The flood that occurred in Spain on October 29, 2024, was one of the most devastating disasters observed in Europe in recent years, causing extensive damage over a wide area. More than 200 people lost their lives in southeastern Spain, including in major cities such as Valencia and Málaga, and tens of thousands of households were inundated. The flood also had severe impacts on agriculture and transportation infrastructure.
Field investigations of large-scale modern floods are crucial for understanding the magnitude of such events and the processes of river flooding. In Spain, the regional government of Valencia (Generalitat Valenciana) has published geographic data on flood extent and water depth related to the DANA (Depresión Aislada en Niveles Altos) event of October 29, 2024. These data provide valuable insights into the broad-scale flood dynamics, but they are insufficient for reconstructing localized overbank flows and sedimentary processes in detail.
Against this backdrop, we conducted a field survey from July 1 to 7, 2025, in a paddy field area on the right bank of the Túria River near Catarroja, Valencia. The site was selected based on interpretation of aerial photographs taken immediately after the event, which revealed large-scale crevasse splay morphology. According to the published geographic information from the regional government, the maximum inundation depth in the study area was approximately 1 meter. As nine months had passed since the flood, most flood-derived deposits had already been removed due to recovery efforts. However, through cooperation with local construction workers, a portion of the flood deposits, including the crevasse splay deposits, was left in place using heavy machinery, allowing us to investigate a 43-meter-long continuous sedimentary exposure oriented perpendicular to the river.
The exposed section was cleaned using hand tools (sickle with curved blade), followed by sedimentary description and thickness measurement at 1-meter intervals. A 3D record of the outcrop was also created using LiDAR scanning and photogrammetry with an iPhone 15 Pro Max and the Polycam app. In addition, sediment samples were collected at 5-meter intervals from the basal, middle, and upper parts of the crevasse splay deposit for grain size analysis.

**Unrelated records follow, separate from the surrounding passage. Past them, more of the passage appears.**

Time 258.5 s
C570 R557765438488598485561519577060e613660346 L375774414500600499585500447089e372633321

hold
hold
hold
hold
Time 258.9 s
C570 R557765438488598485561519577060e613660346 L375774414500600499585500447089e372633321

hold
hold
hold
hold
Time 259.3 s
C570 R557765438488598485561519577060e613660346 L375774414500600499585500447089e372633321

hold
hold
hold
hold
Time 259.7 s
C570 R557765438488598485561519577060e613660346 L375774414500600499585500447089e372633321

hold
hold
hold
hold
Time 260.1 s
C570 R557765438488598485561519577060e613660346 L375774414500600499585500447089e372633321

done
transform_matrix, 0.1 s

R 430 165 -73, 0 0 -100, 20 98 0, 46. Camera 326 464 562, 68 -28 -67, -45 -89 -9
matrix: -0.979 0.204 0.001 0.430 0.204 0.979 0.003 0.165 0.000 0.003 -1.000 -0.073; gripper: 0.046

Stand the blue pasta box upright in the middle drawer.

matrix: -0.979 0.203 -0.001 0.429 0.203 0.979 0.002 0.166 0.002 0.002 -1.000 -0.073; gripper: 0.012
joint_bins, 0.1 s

The crevasse splay deposit was light brown in color and composed mainly of fine sand. The underlying paddy soil was dark in color, and the presence of charred rice stalk bases remaining on its surface after post-harvest burning allowed for easy identification of the stratigraphic boundary. The boundary was sharp and erosive, indicating typical characteristics of an event deposit. The deposit thickness varied substantially along the 43 m outcrop (ranging from 20 to 65 cm), despite the absence of significant topographic relief at the site. The crevasse splay deposit can tentatively be divided into three sedimentary facies: (1) a lower mud-rich sand layer showing climbing ripple lamination, (2) a middle sand layer with parallel lamination, and (3) an upper sand layer with cross lamination. As this abstract was prepared immediately after the fieldwork, detailed analytical results are not yet available. However, we plan to conduct further analyses of grain size distributions and sedimentary structures by the time of the conference, with the aim of discussing the formation processes of the crevasse splay deposit and the breach dynamics of the levee.